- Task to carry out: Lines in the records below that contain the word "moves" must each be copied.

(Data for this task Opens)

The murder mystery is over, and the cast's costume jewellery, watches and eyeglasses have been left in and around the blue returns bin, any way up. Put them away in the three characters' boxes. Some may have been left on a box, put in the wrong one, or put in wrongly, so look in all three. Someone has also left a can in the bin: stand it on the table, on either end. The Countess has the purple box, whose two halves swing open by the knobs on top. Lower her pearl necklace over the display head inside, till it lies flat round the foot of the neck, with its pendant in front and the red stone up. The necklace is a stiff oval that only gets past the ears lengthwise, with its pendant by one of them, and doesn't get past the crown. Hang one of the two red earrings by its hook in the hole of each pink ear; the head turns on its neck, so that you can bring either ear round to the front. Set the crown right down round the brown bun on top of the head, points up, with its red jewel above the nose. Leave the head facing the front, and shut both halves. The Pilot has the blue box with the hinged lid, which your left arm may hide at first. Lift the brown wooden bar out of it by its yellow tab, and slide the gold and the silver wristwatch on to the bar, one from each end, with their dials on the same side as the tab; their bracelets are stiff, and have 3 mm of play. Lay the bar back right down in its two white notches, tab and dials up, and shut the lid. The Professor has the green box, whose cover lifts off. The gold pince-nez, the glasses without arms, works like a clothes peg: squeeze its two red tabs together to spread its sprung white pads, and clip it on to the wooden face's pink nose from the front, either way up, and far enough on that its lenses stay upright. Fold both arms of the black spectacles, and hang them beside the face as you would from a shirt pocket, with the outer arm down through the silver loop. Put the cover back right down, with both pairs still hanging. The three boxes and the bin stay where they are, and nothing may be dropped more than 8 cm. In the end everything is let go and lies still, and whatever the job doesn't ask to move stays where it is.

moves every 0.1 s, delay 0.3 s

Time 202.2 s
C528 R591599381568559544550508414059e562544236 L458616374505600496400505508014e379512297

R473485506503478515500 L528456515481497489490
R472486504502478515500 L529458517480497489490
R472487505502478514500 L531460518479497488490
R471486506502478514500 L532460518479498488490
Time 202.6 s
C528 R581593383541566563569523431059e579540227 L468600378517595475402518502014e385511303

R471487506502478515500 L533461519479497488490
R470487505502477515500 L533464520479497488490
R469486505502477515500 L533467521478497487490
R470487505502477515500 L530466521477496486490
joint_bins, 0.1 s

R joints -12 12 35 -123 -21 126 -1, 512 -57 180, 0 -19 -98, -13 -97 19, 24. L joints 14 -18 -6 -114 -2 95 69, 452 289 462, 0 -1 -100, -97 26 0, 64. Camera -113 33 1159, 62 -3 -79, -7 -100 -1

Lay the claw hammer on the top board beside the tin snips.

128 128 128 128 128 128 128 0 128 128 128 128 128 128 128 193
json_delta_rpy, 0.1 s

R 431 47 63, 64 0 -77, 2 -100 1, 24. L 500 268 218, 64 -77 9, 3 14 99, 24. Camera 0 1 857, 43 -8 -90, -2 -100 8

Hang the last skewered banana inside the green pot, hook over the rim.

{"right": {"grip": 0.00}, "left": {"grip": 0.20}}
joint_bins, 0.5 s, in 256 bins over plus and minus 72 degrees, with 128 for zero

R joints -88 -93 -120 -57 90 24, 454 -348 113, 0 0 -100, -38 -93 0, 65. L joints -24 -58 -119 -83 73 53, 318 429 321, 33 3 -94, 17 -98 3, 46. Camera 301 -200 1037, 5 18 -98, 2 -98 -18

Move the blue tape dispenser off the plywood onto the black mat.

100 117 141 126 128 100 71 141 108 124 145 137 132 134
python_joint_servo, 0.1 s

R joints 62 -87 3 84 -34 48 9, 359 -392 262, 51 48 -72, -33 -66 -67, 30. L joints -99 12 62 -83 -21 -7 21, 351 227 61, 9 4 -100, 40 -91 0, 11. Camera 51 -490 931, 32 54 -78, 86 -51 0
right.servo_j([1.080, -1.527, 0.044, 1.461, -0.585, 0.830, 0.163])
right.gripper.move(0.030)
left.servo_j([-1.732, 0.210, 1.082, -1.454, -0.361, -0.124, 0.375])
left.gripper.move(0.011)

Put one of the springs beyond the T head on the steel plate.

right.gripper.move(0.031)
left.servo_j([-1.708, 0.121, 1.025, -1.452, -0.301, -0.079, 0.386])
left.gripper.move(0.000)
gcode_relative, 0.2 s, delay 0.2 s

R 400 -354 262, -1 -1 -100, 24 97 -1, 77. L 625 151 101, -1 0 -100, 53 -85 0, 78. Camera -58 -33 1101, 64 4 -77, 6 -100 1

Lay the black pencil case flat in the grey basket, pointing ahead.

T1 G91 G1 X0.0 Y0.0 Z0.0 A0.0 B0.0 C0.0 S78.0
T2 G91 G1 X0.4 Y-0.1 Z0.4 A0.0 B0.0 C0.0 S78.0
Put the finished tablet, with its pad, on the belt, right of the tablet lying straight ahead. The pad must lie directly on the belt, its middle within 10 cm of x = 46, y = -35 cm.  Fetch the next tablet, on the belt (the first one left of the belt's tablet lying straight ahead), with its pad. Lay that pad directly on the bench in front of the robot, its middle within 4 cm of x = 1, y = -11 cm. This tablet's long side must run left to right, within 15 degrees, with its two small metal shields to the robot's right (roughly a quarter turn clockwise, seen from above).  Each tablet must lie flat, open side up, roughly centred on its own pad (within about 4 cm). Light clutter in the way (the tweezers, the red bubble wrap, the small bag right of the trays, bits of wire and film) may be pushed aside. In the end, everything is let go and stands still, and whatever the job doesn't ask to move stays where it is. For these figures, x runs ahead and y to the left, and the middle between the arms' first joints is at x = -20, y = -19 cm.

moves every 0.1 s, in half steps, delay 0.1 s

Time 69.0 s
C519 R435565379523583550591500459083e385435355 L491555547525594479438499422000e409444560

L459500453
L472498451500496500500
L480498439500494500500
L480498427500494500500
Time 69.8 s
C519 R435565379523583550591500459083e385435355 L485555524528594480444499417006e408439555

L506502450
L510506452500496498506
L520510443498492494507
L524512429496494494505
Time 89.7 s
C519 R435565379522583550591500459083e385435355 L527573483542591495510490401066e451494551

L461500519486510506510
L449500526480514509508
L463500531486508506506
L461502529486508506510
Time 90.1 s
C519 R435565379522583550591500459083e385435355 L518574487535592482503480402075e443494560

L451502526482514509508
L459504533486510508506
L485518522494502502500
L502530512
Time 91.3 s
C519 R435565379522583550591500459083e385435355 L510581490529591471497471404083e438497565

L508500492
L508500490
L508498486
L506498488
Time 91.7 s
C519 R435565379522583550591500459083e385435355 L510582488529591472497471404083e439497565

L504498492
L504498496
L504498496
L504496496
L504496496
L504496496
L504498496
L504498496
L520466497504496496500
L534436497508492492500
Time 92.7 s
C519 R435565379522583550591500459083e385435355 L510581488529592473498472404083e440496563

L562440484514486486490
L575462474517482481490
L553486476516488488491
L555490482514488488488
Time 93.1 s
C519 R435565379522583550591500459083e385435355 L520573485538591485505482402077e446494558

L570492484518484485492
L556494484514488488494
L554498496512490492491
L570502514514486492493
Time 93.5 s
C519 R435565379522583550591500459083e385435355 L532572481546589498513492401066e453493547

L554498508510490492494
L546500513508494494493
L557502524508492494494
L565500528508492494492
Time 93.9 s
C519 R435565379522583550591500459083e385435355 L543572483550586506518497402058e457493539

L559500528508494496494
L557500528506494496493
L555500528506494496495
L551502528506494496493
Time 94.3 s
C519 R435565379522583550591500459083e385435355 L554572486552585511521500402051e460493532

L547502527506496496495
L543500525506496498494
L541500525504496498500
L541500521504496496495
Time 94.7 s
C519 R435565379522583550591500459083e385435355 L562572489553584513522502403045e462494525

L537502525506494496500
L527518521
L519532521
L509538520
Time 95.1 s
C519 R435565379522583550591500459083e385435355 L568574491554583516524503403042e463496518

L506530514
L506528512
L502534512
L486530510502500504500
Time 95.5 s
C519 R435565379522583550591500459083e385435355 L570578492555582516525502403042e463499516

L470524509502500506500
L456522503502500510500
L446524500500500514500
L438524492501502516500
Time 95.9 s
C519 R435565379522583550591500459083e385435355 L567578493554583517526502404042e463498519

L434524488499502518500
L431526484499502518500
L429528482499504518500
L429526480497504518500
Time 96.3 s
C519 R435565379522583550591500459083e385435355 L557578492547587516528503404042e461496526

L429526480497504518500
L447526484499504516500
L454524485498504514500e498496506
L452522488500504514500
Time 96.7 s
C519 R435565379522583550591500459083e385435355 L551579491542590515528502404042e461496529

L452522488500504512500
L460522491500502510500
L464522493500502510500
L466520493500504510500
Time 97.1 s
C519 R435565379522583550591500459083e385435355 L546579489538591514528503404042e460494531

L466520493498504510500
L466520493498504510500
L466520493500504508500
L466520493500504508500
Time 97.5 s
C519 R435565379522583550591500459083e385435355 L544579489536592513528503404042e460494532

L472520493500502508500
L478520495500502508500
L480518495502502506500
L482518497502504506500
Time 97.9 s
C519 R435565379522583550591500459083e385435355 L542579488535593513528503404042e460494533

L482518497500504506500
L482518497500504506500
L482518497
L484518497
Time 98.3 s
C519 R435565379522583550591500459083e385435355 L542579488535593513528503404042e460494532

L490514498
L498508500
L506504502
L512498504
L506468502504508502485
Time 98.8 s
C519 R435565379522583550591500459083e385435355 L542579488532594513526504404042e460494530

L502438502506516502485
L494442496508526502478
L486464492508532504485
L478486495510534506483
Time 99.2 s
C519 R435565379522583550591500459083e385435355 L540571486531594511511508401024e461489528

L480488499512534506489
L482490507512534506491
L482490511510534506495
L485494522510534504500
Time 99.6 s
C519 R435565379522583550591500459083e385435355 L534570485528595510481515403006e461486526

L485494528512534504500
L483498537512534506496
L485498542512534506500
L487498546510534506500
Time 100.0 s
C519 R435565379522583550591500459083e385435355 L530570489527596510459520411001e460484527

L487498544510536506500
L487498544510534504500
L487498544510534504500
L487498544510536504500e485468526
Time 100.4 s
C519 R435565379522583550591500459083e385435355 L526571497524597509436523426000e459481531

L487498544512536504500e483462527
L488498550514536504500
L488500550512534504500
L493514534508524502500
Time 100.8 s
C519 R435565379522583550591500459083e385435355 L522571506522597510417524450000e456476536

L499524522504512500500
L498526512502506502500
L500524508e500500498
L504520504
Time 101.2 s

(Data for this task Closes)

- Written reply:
moves every 0.1 s, delay 0.3 s
moves every 0.1 s, in half steps, delay 0.1 s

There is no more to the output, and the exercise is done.